Dense vs sparse path#

Two paths, chosen by the number of free DOFs:

Dense LAPACK (scipy.linalg.eigh) — used automatically when n_free <= DENSE_CUTOFF (currently 500). Fastest on tiny problems; returns every mode.
Sparse eigen backend — used otherwise; selected via eigen_solver="arpack" | "lobpcg" | "primme" | "dense". Default is "arpack" with shift-invert.

The shift-invert step inside ARPACK reuses the linear-solver registry from Solvers — pass linear_solver="cholmod" (or any other name) to steer the inner factorisation.

API#

from femorph_solver.solvers.modal import solve_modal

K = m.stiffness_matrix()
M = m.mass_matrix()

# Clamped at node 1: the pin produces 3 Dirichlet DOFs.
prescribed = {int(i): 0.0 for i in clamped_dofs}

result = solve_modal(
    K, M,
    prescribed=prescribed,
    n_modes=10,
    eigen_solver="arpack",
    linear_solver="auto",
    sigma=0.0,
    tol=0.0,
)

result.omega_sq                   # (n_modes,) ω²
result.frequency                  # (n_modes,) f [Hz] = √ω² / 2π
result.mode_shapes                # (N, n_modes), full-length vectors
result.free_mask                  # (N,) bool — DOFs kept in the eigenproblem

Or m.modal_solve(n_modes=10) as a shortcut that pulls prescribed from the Model’s D records.
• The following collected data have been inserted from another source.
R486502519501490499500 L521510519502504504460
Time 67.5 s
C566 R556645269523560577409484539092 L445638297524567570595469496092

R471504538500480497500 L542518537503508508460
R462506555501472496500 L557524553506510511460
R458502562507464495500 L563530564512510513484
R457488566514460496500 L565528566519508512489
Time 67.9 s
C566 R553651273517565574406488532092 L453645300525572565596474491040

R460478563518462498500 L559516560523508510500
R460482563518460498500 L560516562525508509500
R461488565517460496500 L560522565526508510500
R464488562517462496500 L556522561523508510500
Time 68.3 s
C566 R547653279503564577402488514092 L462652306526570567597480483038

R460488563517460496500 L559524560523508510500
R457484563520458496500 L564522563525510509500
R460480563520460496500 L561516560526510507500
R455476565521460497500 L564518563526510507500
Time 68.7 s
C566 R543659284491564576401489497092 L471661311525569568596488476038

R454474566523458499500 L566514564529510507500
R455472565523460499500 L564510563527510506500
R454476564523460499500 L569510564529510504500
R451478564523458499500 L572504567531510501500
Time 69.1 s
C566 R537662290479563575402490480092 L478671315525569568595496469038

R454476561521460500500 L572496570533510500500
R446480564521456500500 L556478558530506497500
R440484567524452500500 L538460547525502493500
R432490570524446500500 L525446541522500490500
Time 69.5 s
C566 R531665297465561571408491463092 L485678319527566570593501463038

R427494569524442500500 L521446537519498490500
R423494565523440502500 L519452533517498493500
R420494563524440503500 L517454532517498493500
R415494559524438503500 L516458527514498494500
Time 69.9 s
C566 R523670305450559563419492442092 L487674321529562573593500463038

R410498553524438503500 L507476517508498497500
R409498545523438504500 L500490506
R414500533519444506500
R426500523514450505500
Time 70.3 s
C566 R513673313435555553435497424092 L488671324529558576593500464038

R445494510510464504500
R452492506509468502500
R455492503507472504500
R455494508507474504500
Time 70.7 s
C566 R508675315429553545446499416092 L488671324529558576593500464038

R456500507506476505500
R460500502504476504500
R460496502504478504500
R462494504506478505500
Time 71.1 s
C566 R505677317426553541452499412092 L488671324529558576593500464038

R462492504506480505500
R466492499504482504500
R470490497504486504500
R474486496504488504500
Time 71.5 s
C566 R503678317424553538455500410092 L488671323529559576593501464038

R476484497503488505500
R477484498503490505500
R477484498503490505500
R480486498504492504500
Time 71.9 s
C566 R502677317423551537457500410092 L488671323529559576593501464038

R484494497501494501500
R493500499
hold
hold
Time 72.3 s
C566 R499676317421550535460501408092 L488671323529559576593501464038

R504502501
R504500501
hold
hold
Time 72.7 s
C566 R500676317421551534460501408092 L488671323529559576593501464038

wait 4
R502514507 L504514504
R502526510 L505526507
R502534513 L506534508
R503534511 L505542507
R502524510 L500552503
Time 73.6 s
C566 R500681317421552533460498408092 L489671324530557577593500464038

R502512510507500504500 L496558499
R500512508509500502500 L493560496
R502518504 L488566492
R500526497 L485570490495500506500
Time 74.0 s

The shift parameter `sigma`#

ARPACK’s shift-invert path solves \((K - \sigma M)^{-1} M \varphi = (1/(\omega^2 - \sigma)) \varphi\) and returns eigenvalues nearest \(\sigma\). Useful in two cases:

Free-free structures (no Dirichlet). \(K\) has a six-dimensional rigid-body kernel, and sigma=0 would try to factor a singular matrix. Pass sigma=-1.0 (or any small negative number) so \(K - \sigma M\) is SPD:
```
solve_modal(K, M, prescribed={}, n_modes=10,
            eigen_solver="arpack", sigma=-1.0)
```
Targeting a frequency band. If you want modes near 2 kHz, pass sigma = (2 * π * 2000)² ≈ 1.58e8. ARPACK converges toward those eigenvalues instead of the smallest absolute ones.

Tolerance#

tol=0.0 asks for machine precision (the ARPACK default). Raise the value only when you need very-fast-but-imprecise iteration — the relative error on an eigenvalue scales roughly linearly with tol.

Thread control#

The solver accepts thread_limit: int | None = None and wraps the entire dense / sparse eigenpath in the thread-cap context. See Thread control.

Rigid-body DOFs#

Just like Static analysis, any DOF with |K_ii| <= 1e-12 * max(|K_ii|) is treated as constrained and dropped from the eigenproblem. That lets a pure-axial truss’s transverse DOFs fall out automatically without the user having to find and fix them.